Da ergriff Professor Dickhut das Wort. Von Märchen hielt er nichts. Er war Chemiker. »Amerikanische Kollegen«, sagte er, »haben so genannte humane Kampfstoffe entwickelt, die wir noch nicht kennen. So etwas könnte es gewesen sein. Man schießt Schlafgranaten auf die feindlichen Truppen. Im Nu sinken sie um und schlafen ...«

»Hundert Jahre lang?«

»Ach wo, ein paar Stunden.«

»Und Sie glauben im Ernst, gestern Nacht sei ein Panzer mit amerikanischen Schlafgranaten vorgefahren und habe das Gefängnis bombardiert?«

»Nicht doch, Herr Präsident«, sagte Professor Dickhut lächelnd. »Solche Schlafgifte kann man natürlich dosieren, wenn man sie erst einmal erfunden hat. In Tablettenform, in Sprühdosen, in Kanistern. Man kann damit operieren wie Gärtner, wenn sie Ungeziefer bekämpfen.«

»Ich muss Ihnen glauben«, erklärte der Polizeipräsident. »Sie sind der Fachmann. Es könnte sich so ähnlich abgespielt haben. Ich frage mich nur, warum? Warum und wozu versetzt man ein ganzes Gefängnis in einen modernen Dornröschenschlaf?«

»Ich kenne den Grund«, rief Kriminalkommissar Steinbeiß atemlos. Er war eben aus dem Gefängnisbau zurückgekommen und hatte die Frage gehört. »Man hat zwei Häftlinge gestohlen. Die beiden Halunken, die den kleinen Mann entführt hatten.« Dann stürzte er ans Telefon.

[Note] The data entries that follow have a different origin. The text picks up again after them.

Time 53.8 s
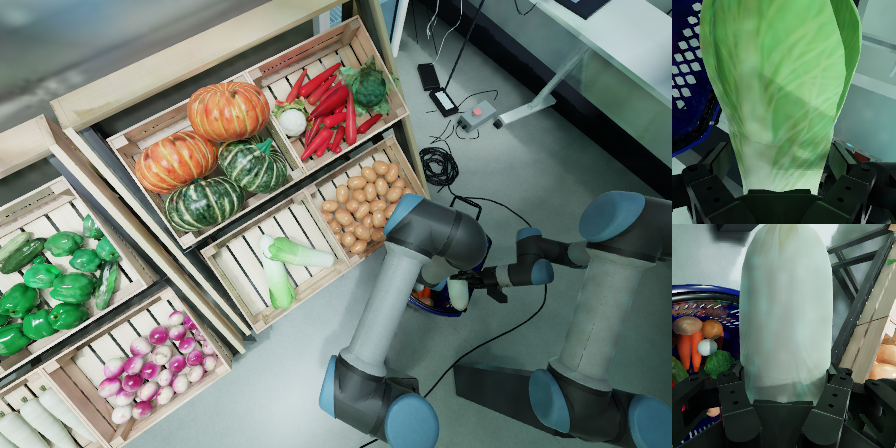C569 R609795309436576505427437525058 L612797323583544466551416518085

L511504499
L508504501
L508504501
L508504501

Professor Jokus von Pokus und der kleine Mann saßen, als das Telefon klingelte, in ihrem Hotelzimmer und frühstückten. Der Jokus hob den Hörer ab, meldete sich und rief erfreut: »Guten Morgen, Herr Kommissar. Natürlich ist er hier. Er hat sich wieder einmal mit Erdbeermarmelade voll geschmiert. Na ja, als Millionär darf er das. - Was ist passiert? - Bernhard und der Kahle Otto sind verschwunden? Das ist ja allerhand. - Wie bitte? Nächtlicher Überfall? Alle schlafen? Auch die Schäferhunde? - Aha. Ein chemischer Großangriff. Keine Spuren? - Seien Sie ohne Sorge. Ich lasse den Jungen nicht aus dem Auge. Wie? - Sicher. Es muss eine ganze Bande gewesen sein. Haben Sie schon in Tempelhof angerufen? Der Flugplatz ist das Wichtigste. Erkundigen Sie sich nach Chartermaschinen! - Richtig. - Rufen Sie uns wieder an? Schön. Und herzlichen Dank.«

Als ihm der Jokus alles berichtet hatte, meinte Mäxchen: »Da steckt Senor Lopez dahinter oder ich fresse einen Besen.«

»Hoffentlich gibt’s so kleine Besen«, sagte der Jokus. »Und nun putze dir die Marmelade aus dem Gesicht.«

Mäxchen putzte. Dann fragte er: »Glaubst du, dass man mich diesmal wieder klauen wollte?«

Der Jokus schüttelte den Kopf. »Nein. Die Bande ist sicher längst über alle Berge. Es war ein Rückzugsgefecht.«

»Und warum hat dieser Lopez den Bernhard und den Kahlen Otto aus dem Gefängnis herausholen lassen? Das war doch sehr gefährlich und sehr teuer. Oder?«

»Geld spielt für den Mann überhaupt keine Rolle«, sagte der Jokus und trank den letzten Schluck Kaffee. »Und was war für ihn gefährlicher? Dass er die zwei Halunken rauben ließ oder dass es

zu einem Prozess gekommen wäre? Wer weiß, was sie alles verraten hätten, nur um nicht allzu lange eingesperrt zu werden.«

»Verstehe«, meinte Mäxchen. »So wird es sein. Und ich bin froh, dass ich den Besen nicht zu fressen brauche.«

Der erste Tiefschläfer, der aufwachte, war der Europasieger Pluto. Er riss das Maul auf, aber nur um zu gähnen. Schäferhunde mögen zwar klug sein, doch vom Reden halten sie nicht viel.

Der nächste Schläfer, der sich zu Wort meldete, war Hauptwachtmeister Mühlenschulte. Er schlug plötzlich die Augen auf, sah sich um und sagte: »Nanu.« Viel war das nicht. Aber der Polizeipräsident ließ ihm einen Liter schwarzen Kaffee einflößen. Das half.